Apparatus for and method of removing moisture from refrigeration units

Abstract

 There is disclosed, apparatus (10) for removing moisture from a refrigeration unit which comprises a compressor (32), a condensor (34) and an evaporator (42) connected in a loop, and which includes a low pressure side valve (44) between the compressor (32) and the evaporator (42) and a high pressure side valve (36) between the condensor (34) and the evaporator (42). The apparatus has an output coupling (14) for connection to the low pressure side valve (44), an input coupling (12) for connection to a source of dry gas, and a gas transfer and heating pipe (46,48), positioned between the output coupling (14) and the input coupling (12) for transfering and heating dry gas applied through the input coupling to the output coupling. Sensors (50,54) sense the temperature and pressure of the dry gas transferred to the output coupling. An indicator indicates the sensed temperature and pressure to indicate when to close the low pressure side valve (44).

Description

[0001] This invention relates to apparatus for and methods of removing moisture from refrigeration units.

[0002] As is well known, a refrigeration unit consists primarily of four components, namely, a compressor, a condensor, a metering device and an evaporator. In operation, the condensor condenses a refrigerant, such as Freon (Trade Mark) or other gaseous fluorocarbons, and provides compressed gas to the condensor. The condensor condenses the refrigerant and provides it through capillary tubing to the evaporator where the condensed refrigerant is evaporated thereby absorbing heat and causing a cooling effect to occur. From the evaporator, the evaporated refrigerant is provided back to the compressor where the cycle is repeated. Positioned between the compressor and the evaporator is a low pressure side valve or a process tube on the compressor and positioned between the condensor and the metering device is a high pressure side valve. Either of the two valves can be opened in order to allow gas to be added to the refrigeration unit or purged from the refrigeration unit. In addition to the above components, it is common practice to include a strainer or dryer filter within the refrigeration unit typically positioned between the high pressure side valve and the metering device.

[0003] Any refrigeration unit is susceptible to leaks through which moist air or other contaminants can enter into the system. Any moisture which may enter the refrigeration unit through such leaks can seriously affect the performance of the refrigeration unit. After the leak or any other repairs in the sealed refrigeration unit has been repaired, it is desirable to eliminate as much of the moisture from the refrigeration unit as possible. This typically has been done in the past by connecting a vacuum pump to the low and high pressure side valves and evacuating as much of the gas from the refrigeration unit as possible. While this procedure has proved effective in the past, it generally requires several hours to accomplish the desired result.

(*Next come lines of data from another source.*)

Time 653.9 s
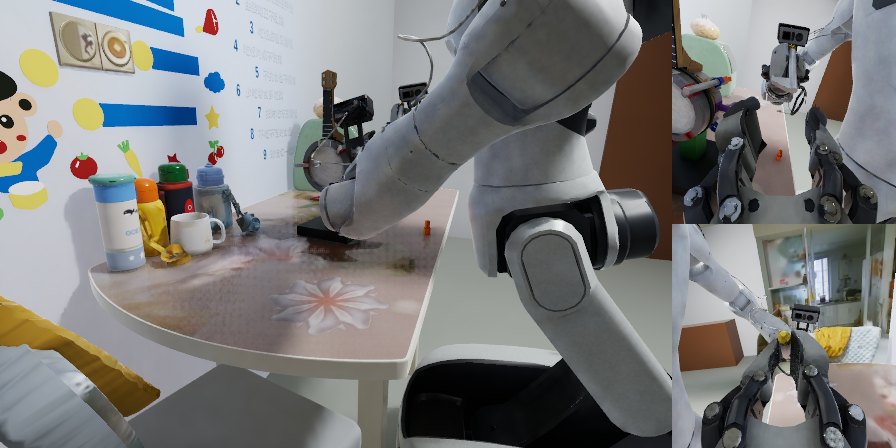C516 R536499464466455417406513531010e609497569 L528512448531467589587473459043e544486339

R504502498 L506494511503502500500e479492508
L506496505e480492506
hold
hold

[0004] It will be preferable to have a simple device which could insert a gaseous material into the refrigeration unit which would automatically remove any of the contaminants such as moisture. Such material should be inert with respect to the refrigerant so that any residue thereof will have no effect on the operation of the refrigeration unit.

[0005] According to one aspect of the present invention there is provided apparatus for removing moisture from a refrigeration unit which comprises a compressor, a condensor and an evaporator connected in a loop, and which includes a low pressure side valve between said compressor and said evaporator and a high pressure side valve between said condenser and the evaporator, said apparatus being characterised by: output coupling means for connection to said low pressure side valve; input coupling means for connection to a source of dry gas; gas transfer and heating means positioned between said output coupling means and said input coupling means for transferring and heating dry gas supplied through said input coupling means, to said output coupling means; sensing means for sensing the temperature and pressure of said dry gas transferred to said output coupling means; and indicating means for indicating the sensed temperature and pressure to indicate when to close said low pressure side valve.

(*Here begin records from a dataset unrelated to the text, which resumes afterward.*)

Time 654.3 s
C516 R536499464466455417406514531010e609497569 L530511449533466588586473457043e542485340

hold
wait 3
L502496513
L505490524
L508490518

[0006] According to a further aspect of the present invention there is provided a method of removing moisture from a refrigeration unit which comprises a compressor, a condensor and an evaporator connected in a loop and which includes a low pressure side valve positioned between said evaporator and said compressor and a high pressure side valve positioned between said condensor and said evaporator, said method being characterised by the steps of: heating a dry gas; providing said heated dry gas through said low pressure side valve; operating said refrigeration unit; opening said high pressure side valve; and providing refrigerant through said low pressure side valve.

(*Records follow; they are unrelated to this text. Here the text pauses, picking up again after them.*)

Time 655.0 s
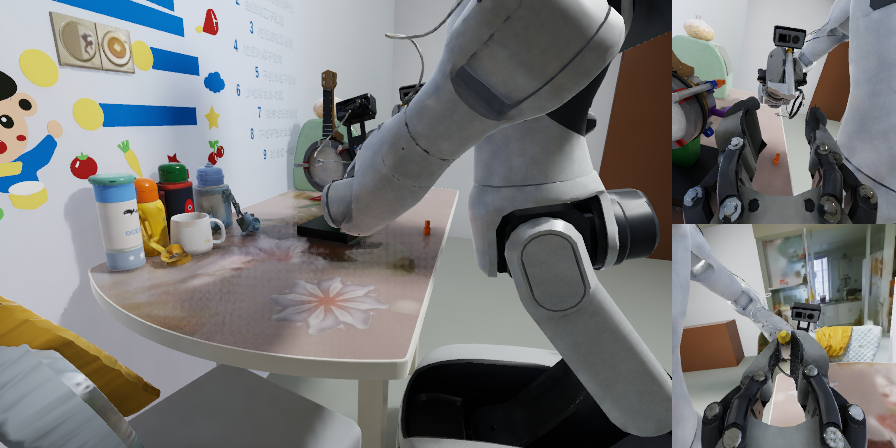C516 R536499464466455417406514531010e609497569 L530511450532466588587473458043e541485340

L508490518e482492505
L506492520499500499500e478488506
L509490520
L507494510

[0007] The invention is illustrated, merely by way of example, in the accompanying drawings, in which:-

Figure 1 shows one embodiment of apparatus according to the present invention for removing moisture from a refrigeration unit;

Figure 2 is a block diagram of a typical refrigeration unit;

Figure 3 is a cut-away view of the apparatus shown in Figure 1; and

Figure 4 shows a second embodiment of apparatus according to the present invention for removing moisture from a refrigeration unit.

[0008] In the drawings like parts have been designated by the same reference numerals.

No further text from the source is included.